- Abbreviation: EB
- Leader: Willem Treub
- Founder: Willem Treub
- Founded: 15 December 1917
- Dissolved: 1921
- Merged into: Liberal State Party
- Ideology: Liberalism Classical liberalism
- Political position: Centre

= Economic League (Netherlands) =

The Economic League (Dutch: Economische Bond, EB) was a liberal political party in the Netherlands from 1917 to 1921.

==Party History==
The EB was founded on 15 December 1917 by Willem Treub, a former Minister of Finance. He was a political independent, although he had been member of the progressive liberal Freethinking Democratic League (VDB) until 1913. He was a very successful minister and popular politician, especially in business and middle class circles. He was known as "Minister Forward". He advocated pragmatic politics implemented by strong independent politicians drawn from business. Treub's personalized campaign was supported by successful businessmen. In the 1918 elections the party won only three seats. After the elections the League joined the newly formed neutral parliamentary party, which united several one and two-person parties, namely the Economic League, the Neutral Party, the Peasants' League, the Middle Class Party and the Alliance to Democratise the Forces. The parliamentary party was led by Treub. In parliament, Treub was unable to retain his popularity, in the 1919 municipal elections, the party lost half its votes and won no seats. In the same year Treub, who realized his party had failed, initiated the formation of a liberal party, which would unite all liberal parties. In 1921, the Economic League merged into the Liberal State Party, together with the Liberal Union, League of Free Liberals, Neutral Party and the Middle Class Party. Treub left politics, and the influence of the League on this new party was rather limited.

==Ideology & Issues==
The EB was a pragmatic liberal party which sought to replace ideological, partisan politics with pragmatic solutions for the common man. It had a liberal agenda, advocating a free market, with strong business and a limited, but efficient government. It sought to limit the power of parliament, while strengthening that of the cabinet.

==Leadership & Support==
This table show the EB's results in elections to the House of Representatives and Senate, as well as the party's political leadership: the fractievoorzitter, is the chair of the parliamentary party and the lijsttrekker is the party's top candidate in the general election; these posts are normally taken by the party's leader.

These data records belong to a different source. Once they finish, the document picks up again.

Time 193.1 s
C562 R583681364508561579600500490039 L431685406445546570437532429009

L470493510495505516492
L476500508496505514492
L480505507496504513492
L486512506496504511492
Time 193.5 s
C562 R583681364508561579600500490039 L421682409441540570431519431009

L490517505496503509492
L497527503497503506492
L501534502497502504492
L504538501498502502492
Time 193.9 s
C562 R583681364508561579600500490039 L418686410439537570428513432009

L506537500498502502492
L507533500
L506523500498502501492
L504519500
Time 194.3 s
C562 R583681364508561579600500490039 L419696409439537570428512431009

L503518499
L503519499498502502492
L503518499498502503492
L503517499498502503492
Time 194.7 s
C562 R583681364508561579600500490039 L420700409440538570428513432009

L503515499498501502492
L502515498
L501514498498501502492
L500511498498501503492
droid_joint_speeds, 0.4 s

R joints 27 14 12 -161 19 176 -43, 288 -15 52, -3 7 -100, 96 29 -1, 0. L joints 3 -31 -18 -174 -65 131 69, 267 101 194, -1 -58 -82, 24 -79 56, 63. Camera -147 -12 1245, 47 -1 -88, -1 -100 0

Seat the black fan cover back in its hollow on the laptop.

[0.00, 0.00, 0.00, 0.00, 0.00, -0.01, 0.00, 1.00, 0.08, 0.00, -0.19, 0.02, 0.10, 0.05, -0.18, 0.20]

| Year | HoR | S | Lijsttrekker | Fractievoorzitter |
|---|---|---|---|---|
| 1918 | 3 | 0 | Willem Treub | Willem Treub |
| 1919 | 3 | 0 | no elections | Willem Treub |
| 1920 | 3 | 0 | no elections | Willem Treub |

==Electorate==
The party drew most of its support from voters who were not aligned with any of the major pillars. It drew most of its support from middle-class neighbourhoods in The Hague, Arnhem and the Gooi region, the region around Hilversum.